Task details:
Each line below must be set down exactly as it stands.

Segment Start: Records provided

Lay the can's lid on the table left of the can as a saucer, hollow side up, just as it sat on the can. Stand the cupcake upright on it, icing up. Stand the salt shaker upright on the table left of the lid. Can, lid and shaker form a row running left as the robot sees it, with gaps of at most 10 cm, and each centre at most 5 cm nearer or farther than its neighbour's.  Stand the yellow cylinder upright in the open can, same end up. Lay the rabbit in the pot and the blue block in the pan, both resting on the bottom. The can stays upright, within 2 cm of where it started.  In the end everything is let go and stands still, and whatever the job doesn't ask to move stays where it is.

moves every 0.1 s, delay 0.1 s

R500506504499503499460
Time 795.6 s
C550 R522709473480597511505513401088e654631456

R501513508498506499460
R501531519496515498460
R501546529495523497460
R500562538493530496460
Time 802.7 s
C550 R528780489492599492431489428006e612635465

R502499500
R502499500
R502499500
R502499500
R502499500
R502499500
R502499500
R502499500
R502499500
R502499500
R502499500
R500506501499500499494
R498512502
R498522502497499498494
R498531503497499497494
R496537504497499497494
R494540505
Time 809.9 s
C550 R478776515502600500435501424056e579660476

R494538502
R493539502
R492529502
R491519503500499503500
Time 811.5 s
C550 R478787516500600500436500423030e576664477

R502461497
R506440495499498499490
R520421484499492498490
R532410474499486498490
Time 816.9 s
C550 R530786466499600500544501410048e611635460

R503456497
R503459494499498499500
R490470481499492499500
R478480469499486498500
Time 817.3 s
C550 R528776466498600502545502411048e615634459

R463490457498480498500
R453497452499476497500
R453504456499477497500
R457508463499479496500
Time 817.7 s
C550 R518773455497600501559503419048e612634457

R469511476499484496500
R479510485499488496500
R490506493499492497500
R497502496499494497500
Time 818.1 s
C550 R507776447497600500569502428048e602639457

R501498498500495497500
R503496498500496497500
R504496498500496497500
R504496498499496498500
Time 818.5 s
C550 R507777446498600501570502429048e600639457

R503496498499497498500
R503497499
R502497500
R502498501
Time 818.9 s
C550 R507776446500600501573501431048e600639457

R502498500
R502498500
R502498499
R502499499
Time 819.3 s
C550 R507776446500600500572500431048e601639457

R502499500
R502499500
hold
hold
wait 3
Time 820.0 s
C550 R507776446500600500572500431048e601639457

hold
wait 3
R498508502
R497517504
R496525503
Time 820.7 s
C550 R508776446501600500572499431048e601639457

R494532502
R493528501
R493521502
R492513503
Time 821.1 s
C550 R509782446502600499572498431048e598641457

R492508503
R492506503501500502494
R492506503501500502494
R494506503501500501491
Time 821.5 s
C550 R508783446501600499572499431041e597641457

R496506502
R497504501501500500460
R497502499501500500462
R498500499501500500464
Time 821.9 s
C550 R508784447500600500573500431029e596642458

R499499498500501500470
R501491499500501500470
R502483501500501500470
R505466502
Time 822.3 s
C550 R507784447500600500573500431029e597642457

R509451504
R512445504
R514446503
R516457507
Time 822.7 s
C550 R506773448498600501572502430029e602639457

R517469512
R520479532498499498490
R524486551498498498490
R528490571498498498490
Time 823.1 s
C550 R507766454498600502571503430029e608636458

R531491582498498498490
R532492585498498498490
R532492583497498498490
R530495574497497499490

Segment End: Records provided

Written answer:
Lay the can's lid on the table left of the can as a saucer, hollow side up, just as it sat on the can. Stand the cupcake upright on it, icing up. Stand the salt shaker upright on the table left of the lid. Can, lid and shaker form a row running left as the robot sees it, with gaps of at most 10 cm, and each centre at most 5 cm nearer or farther than its neighbour's.  Stand the yellow cylinder upright in the open can, same end up. Lay the rabbit in the pot and the blue block in the pan, both resting on the bottom. The can stays upright, within 2 cm of where it started.  In the end everything is let go and stands still, and whatever the job doesn't ask to move stays where it is.

moves every 0.1 s, delay 0.1 s

R500506504499503499460
Time 795.6 s
C550 R522709473480597511505513401088e654631456

R501513508498506499460
R501531519496515498460
R501546529495523497460
R500562538493530496460
Time 802.7 s
C550 R528780489492599492431489428006e612635465

R502499500
R502499500
R502499500
R502499500
R502499500
R502499500
R502499500
R502499500
R502499500
R502499500
R502499500
R500506501499500499494
R498512502
R498522502497499498494
R498531503497499497494
R496537504497499497494
R494540505
Time 809.9 s
C550 R478776515502600500435501424056e579660476

R494538502
R493539502
R492529502
R491519503500499503500
Time 811.5 s
C550 R478787516500600500436500423030e576664477

R502461497
R506440495499498499490
R520421484499492498490
R532410474499486498490
Time 816.9 s
C550 R530786466499600500544501410048e611635460

R503456497
R503459494499498499500
R490470481499492499500
R478480469499486498500
Time 817.3 s
C550 R528776466498600502545502411048e615634459

R463490457498480498500
R453497452499476497500
R453504456499477497500
R457508463499479496500
Time 817.7 s
C550 R518773455497600501559503419048e612634457

R469511476499484496500
R479510485499488496500
R490506493499492497500
R497502496499494497500
Time 818.1 s
C550 R507776447497600500569502428048e602639457

R501498498500495497500
R503496498500496497500
R504496498500496497500
R504496498499496498500
Time 818.5 s
C550 R507777446498600501570502429048e600639457

R503496498499497498500
R503497499
R502497500
R502498501
Time 818.9 s
C550 R507776446500600501573501431048e600639457

R502498500
R502498500
R502498499
R502499499
Time 819.3 s
C550 R507776446500600500572500431048e601639457

R502499500
R502499500
hold
hold
wait 3
Time 820.0 s
C550 R507776446500600500572500431048e601639457

hold
wait 3
R498508502
R497517504
R496525503
Time 820.7 s
C550 R508776446501600500572499431048e601639457

R494532502
R493528501
R493521502
R492513503
Time 821.1 s
C550 R509782446502600499572498431048e598641457

R492508503
R492506503501500502494
R492506503501500502494
R494506503501500501491
Time 821.5 s
C550 R508783446501600499572499431041e597641457

R496506502
R497504501501500500460
R497502499501500500462
R498500499501500500464
Time 821.9 s
C550 R508784447500600500573500431029e596642458

R499499498500501500470
R501491499500501500470
R502483501500501500470
R505466502
Time 822.3 s
C550 R507784447500600500573500431029e597642457

R509451504
R512445504
R514446503
R516457507
Time 822.7 s
C550 R506773448498600501572502430029e602639457

R517469512
R520479532498499498490
R524486551498498498490
R528490571498498498490
Time 823.1 s
C550 R507766454498600502571503430029e608636458

R531491582498498498490
R532492585498498498490
R532492583497498498490
R530495574497497499490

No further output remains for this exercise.